On Jun 14, 2009, at 8:05 PM, Michael Busch wrote:
I'm not sure why this (currently having to implement next() too) is
such an issue for you. You brought it up at the Lucene meetup too.
No user will ever have to implement both (the new API and the old)
in their streams/filters. The only reason why we did it this way is
to not sacrifice performance for existing streams/filters when
people switch to Lucene 2.9. I explained this point in the jira issue:
http://issues.apache.org/jira/browse/LUCENE-1422?focusedCommentId=12644881&page=com.atlassian.jira.plugin.system.issuetabpanels%3Acomment-tabpanel#action_12644881
The only time when we'll ever have to implement both APIs is between
now and 2.9, only for new streams and filters that we add before 2.9
is released. I don't think it'd be reasonable to consider this
disadvantage as a show stopper.
It's an issue b/c I don't like writing dead code and who knows when
2.9 will actually be out.
I don't think it is a show stopper either.
Add on top of it, that the whole point of customizing the chain is
to use it in search and, frankly speaking, somehow I think that
part of the patch was held back.
I'm not sure what you're implying. Could you elaborate?

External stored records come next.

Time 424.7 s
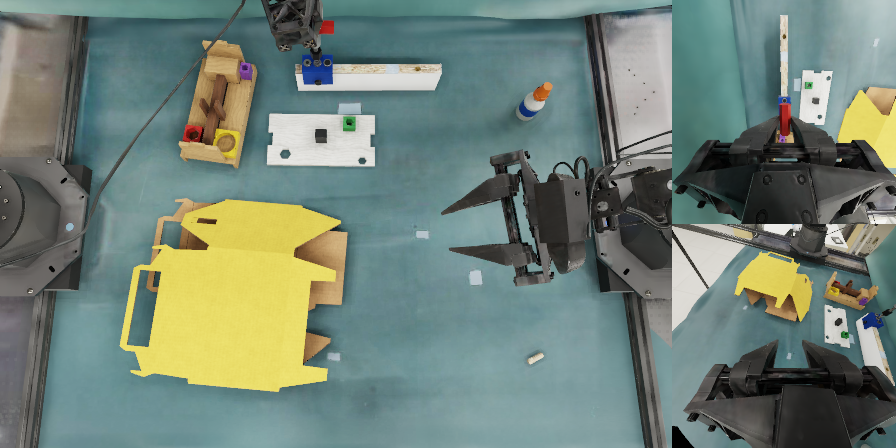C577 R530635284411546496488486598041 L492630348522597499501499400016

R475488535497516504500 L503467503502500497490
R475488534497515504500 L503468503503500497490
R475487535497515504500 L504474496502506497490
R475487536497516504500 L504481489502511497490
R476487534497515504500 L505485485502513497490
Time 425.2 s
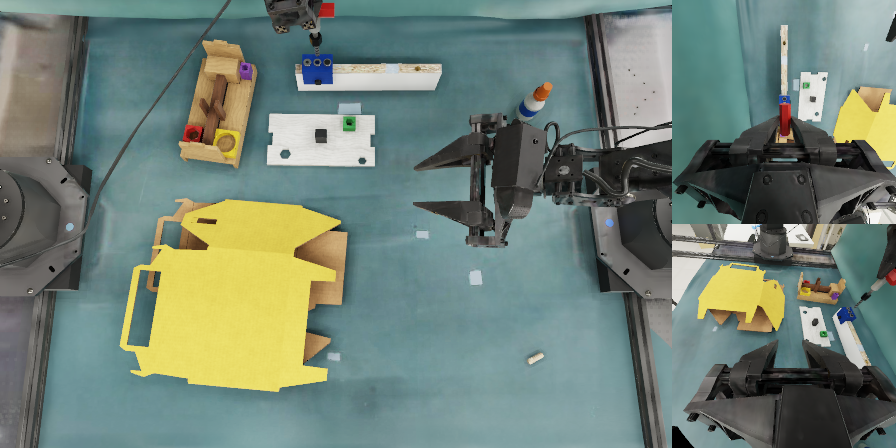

Sorry, see my response to Michael M. on this. I didn't mean to imply
you were doing something malicious, just that it always felt half done
to me. Knowing you, you don't strike me as someone who does things
half way, so that's why I felt it was held back. But, as Michael M
reminded me, it is complex, so please accept my apologies.
The search side of the API is currently being developed in
Lucene-1458. 1458 will not make it into 2.9. Therefore I agree that
it is not very advantageous to switch to the new API right now for
Lucene users. On the other hand, I don't think it hurts either.

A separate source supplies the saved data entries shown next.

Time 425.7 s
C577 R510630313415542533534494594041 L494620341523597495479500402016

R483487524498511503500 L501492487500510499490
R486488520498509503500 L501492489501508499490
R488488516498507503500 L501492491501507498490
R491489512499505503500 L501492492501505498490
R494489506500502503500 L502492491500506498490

I am not sure I agree here. Forcing people to upgrade their analyzers
can be quite involved. Analyzers are one of the main areas that
people do custom work. Solr, for instance, has 11 custom TokenFilters
right now as well as custom Tokenizers, not too mention the ones used
during testing that aren't shipped. Upgrading these is a lot of
work. I know in previous jobs, I also maintained a fair number
TokenStream related stuff. This should not be underestimated.
Furthermore, as I said back in the initial discussion, Lucene's
Analyzer stuff is often used outside of Lucene.

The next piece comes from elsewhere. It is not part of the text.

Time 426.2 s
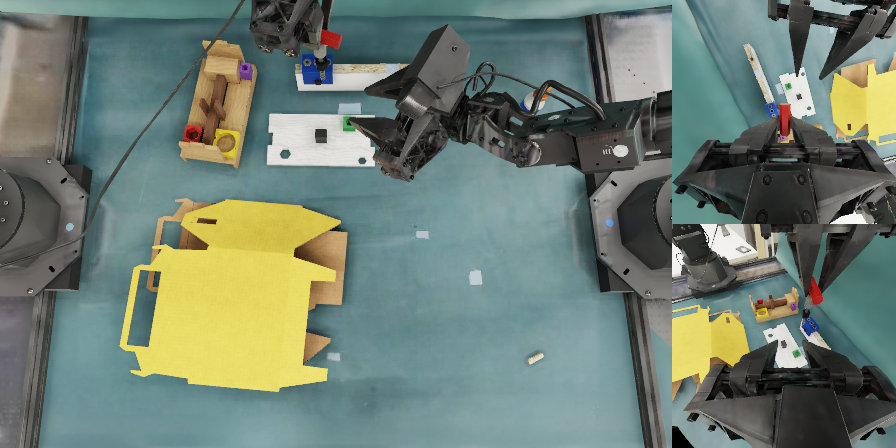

In fact, I often think the Analysis piece should be a standalone jar
(not requiring core) and that core should have a dependency on it. In
other words, move o.a.l.analysis (and contrib/analsis) to a standalone
module that core depends on. This would make it easier for others to
consume the Analysis functionality.
I personally would vote for reverting until a complete patch that
addresses both sides of the problem is submitted and a better
solution to cloning is put forth.
If we revert now and put a new flexible API like this into 3.x,
which I think is necessary to utilize flexible indexing, then we'll
have to wait until 4.0 before we can remove the old API.
Disadvantages like the one you mentioned above, will then probably
be present much longer.
I mentioned in the following thread that I have started working on a
better way of cloning, which will actually be faster compared to the
old API. I'll try to get the code out asap.
http://markmail.org/message/q7pgh2qlm2w7cxfx
I'd be happy to discuss other API proposals that anybody brings up
here, that have the same advantages and are more intuitive. We could
also beef up the documentation and give a better example about how
to convert a stream/filter from the old to the new API; a
constructive suggestion that Uwe made at the ApacheCon.
My point here was, at the time, that if others wanted to revert, I
probably would vote for it. I'm not proposing we do it, as I think we
can make do with what we have. Given the discussion here, I would
probably change my mind and not support it now.
I think it might be helpful to have some help for people upgrading.
Perhaps an abstract class that provides the "core" Token attributes
out of the box as a base class that they can then extend? That being
said, forcing people to upgrade could at least help them think about
the fact that they have no use for the Type attribute or the Offsets
attributes. And, testing the cloning stuff would help. I think the
current approach underestimates the number of people who need to
buffer tokens in memory before handing them out. Sure, it's not as
many as the main use case, but it's not zero either.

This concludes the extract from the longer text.